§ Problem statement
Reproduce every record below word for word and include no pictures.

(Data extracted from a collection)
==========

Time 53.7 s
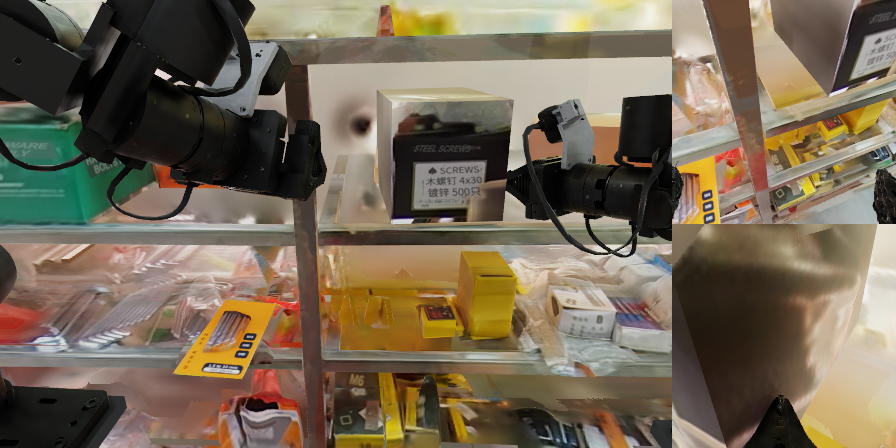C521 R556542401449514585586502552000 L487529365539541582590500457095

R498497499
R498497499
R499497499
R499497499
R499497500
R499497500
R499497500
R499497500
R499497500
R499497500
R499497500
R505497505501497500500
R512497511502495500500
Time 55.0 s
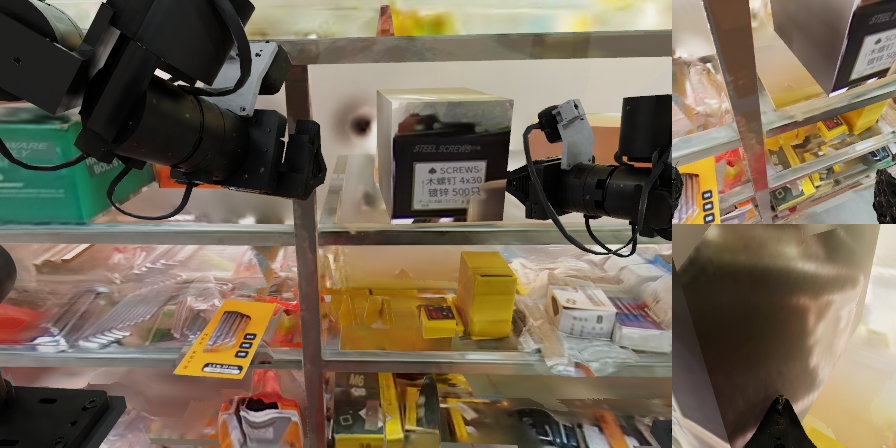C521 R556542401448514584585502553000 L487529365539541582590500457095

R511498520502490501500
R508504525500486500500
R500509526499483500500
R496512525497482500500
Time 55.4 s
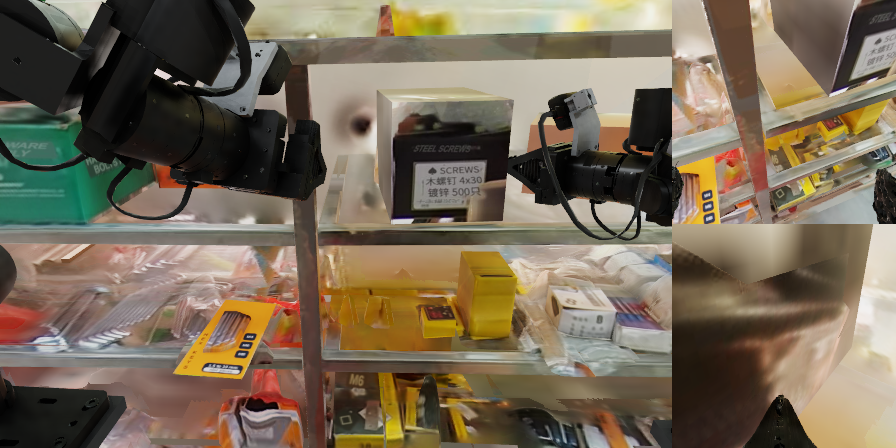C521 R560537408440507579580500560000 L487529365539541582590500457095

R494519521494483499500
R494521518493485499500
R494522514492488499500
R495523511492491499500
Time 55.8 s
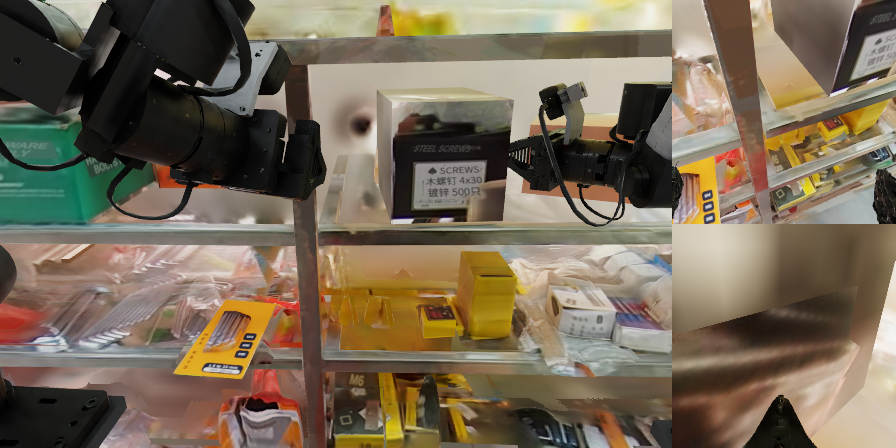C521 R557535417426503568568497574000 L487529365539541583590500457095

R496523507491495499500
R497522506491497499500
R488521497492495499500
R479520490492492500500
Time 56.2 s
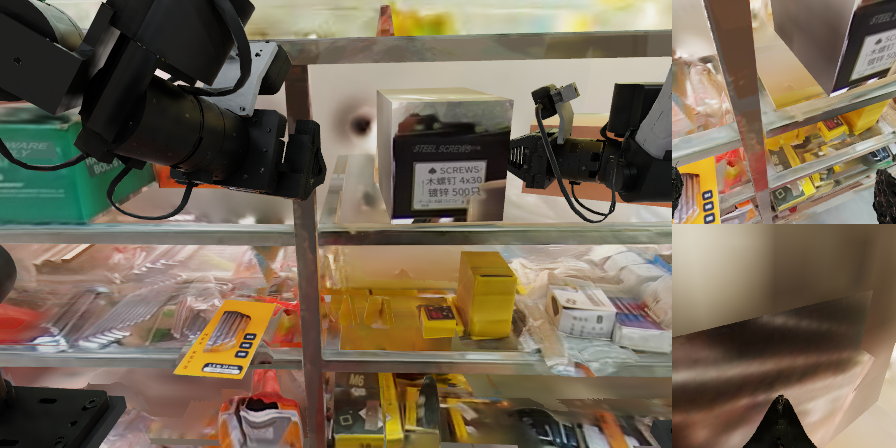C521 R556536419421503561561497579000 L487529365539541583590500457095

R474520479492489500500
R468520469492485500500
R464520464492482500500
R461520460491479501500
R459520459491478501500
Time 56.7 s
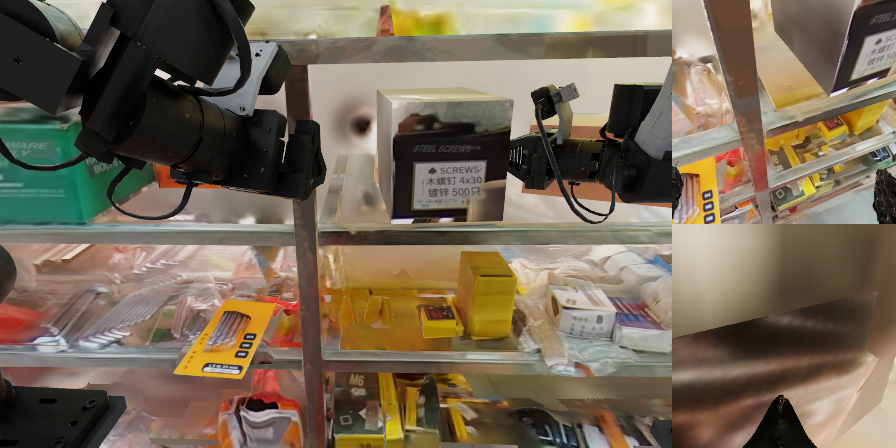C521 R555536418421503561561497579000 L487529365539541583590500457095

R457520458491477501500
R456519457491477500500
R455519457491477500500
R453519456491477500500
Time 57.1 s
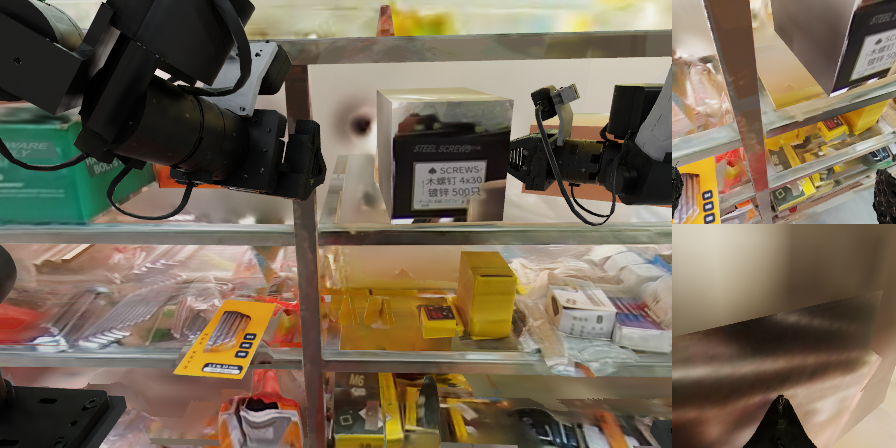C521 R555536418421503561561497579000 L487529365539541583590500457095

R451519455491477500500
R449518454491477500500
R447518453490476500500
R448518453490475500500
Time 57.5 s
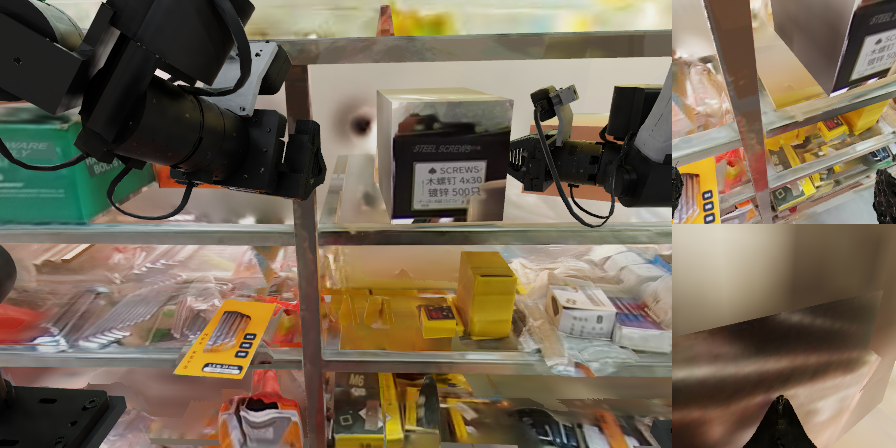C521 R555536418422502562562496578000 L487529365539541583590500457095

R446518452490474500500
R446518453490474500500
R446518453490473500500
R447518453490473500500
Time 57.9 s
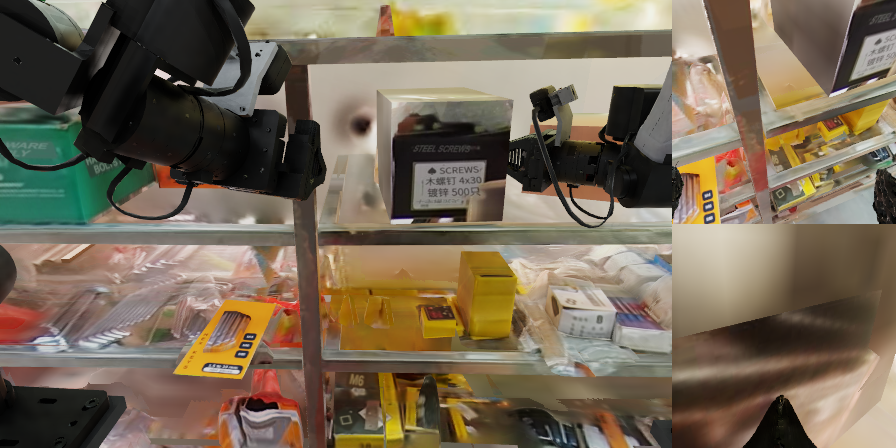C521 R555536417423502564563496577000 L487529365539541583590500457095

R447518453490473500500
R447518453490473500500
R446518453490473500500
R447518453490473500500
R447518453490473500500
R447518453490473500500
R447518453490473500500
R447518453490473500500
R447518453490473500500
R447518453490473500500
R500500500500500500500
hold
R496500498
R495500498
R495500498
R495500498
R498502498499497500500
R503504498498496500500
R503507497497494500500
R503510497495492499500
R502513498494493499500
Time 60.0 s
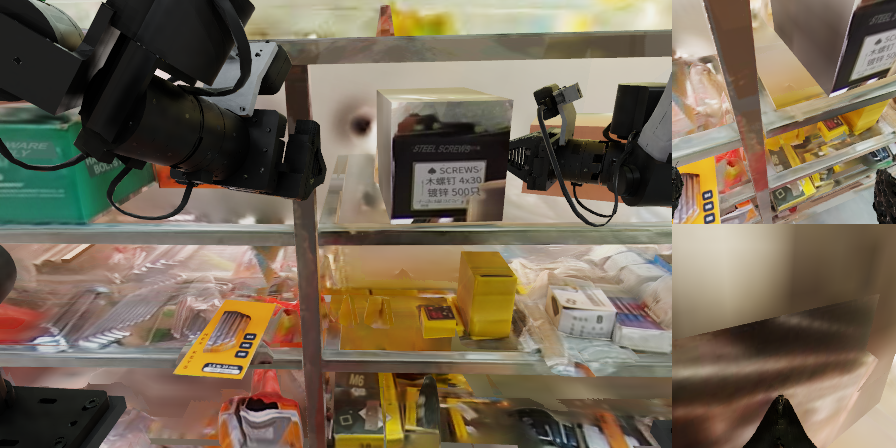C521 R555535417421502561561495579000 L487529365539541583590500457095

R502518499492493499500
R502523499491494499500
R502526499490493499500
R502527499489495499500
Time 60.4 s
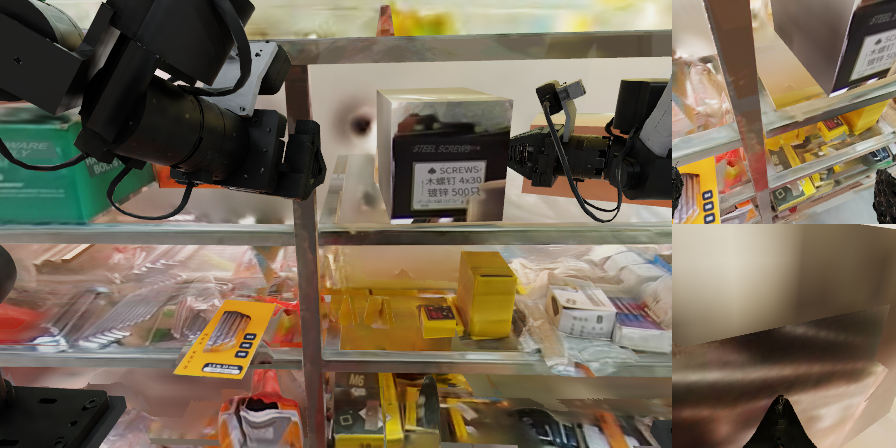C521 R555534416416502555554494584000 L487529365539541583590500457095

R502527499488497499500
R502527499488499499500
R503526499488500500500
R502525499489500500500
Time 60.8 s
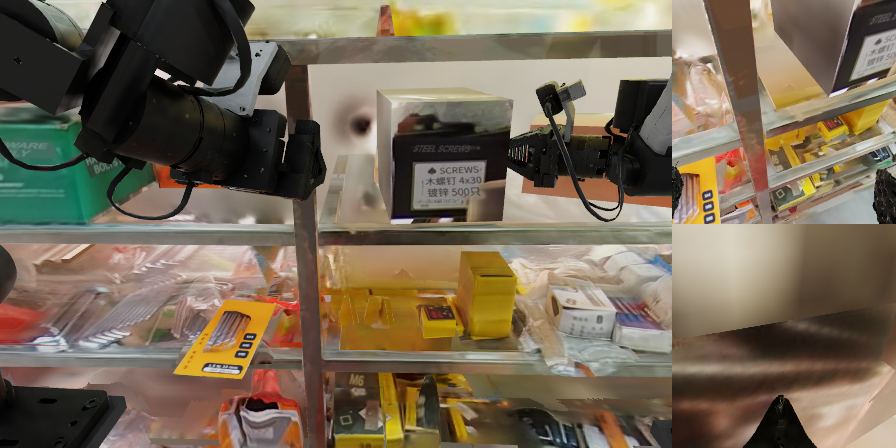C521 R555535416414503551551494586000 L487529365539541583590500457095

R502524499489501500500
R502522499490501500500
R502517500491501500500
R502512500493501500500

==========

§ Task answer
Time 53.7 s
C521 R556542401449514585586502552000 L487529365539541582590500457095

R498497499
R498497499
R499497499
R499497499
R499497500
R499497500
R499497500
R499497500
R499497500
R499497500
R499497500
R505497505501497500500
R512497511502495500500
Time 55.0 s
C521 R556542401448514584585502553000 L487529365539541582590500457095

R511498520502490501500
R508504525500486500500
R500509526499483500500
R496512525497482500500
Time 55.4 s
C521 R560537408440507579580500560000 L487529365539541582590500457095

R494519521494483499500
R494521518493485499500
R494522514492488499500
R495523511492491499500
Time 55.8 s
C521 R557535417426503568568497574000 L487529365539541583590500457095

R496523507491495499500
R497522506491497499500
R488521497492495499500
R479520490492492500500
Time 56.2 s
C521 R556536419421503561561497579000 L487529365539541583590500457095

R474520479492489500500
R468520469492485500500
R464520464492482500500
R461520460491479501500
R459520459491478501500
Time 56.7 s
C521 R555536418421503561561497579000 L487529365539541583590500457095

R457520458491477501500
R456519457491477500500
R455519457491477500500
R453519456491477500500
Time 57.1 s
C521 R555536418421503561561497579000 L487529365539541583590500457095

R451519455491477500500
R449518454491477500500
R447518453490476500500
R448518453490475500500
Time 57.5 s
C521 R555536418422502562562496578000 L487529365539541583590500457095

R446518452490474500500
R446518453490474500500
R446518453490473500500
R447518453490473500500
Time 57.9 s
C521 R555536417423502564563496577000 L487529365539541583590500457095

R447518453490473500500
R447518453490473500500
R446518453490473500500
R447518453490473500500
R447518453490473500500
R447518453490473500500
R447518453490473500500
R447518453490473500500
R447518453490473500500
R447518453490473500500
R500500500500500500500
hold
R496500498
R495500498
R495500498
R495500498
R498502498499497500500
R503504498498496500500
R503507497497494500500
R503510497495492499500
R502513498494493499500
Time 60.0 s
C521 R555535417421502561561495579000 L487529365539541583590500457095

R502518499492493499500
R502523499491494499500
R502526499490493499500
R502527499489495499500
Time 60.4 s
C521 R555534416416502555554494584000 L487529365539541583590500457095

R502527499488497499500
R502527499488499499500
R503526499488500500500
R502525499489500500500
Time 60.8 s
C521 R555535416414503551551494586000 L487529365539541583590500457095

R502524499489501500500
R502522499490501500500
R502517500491501500500
R502512500493501500500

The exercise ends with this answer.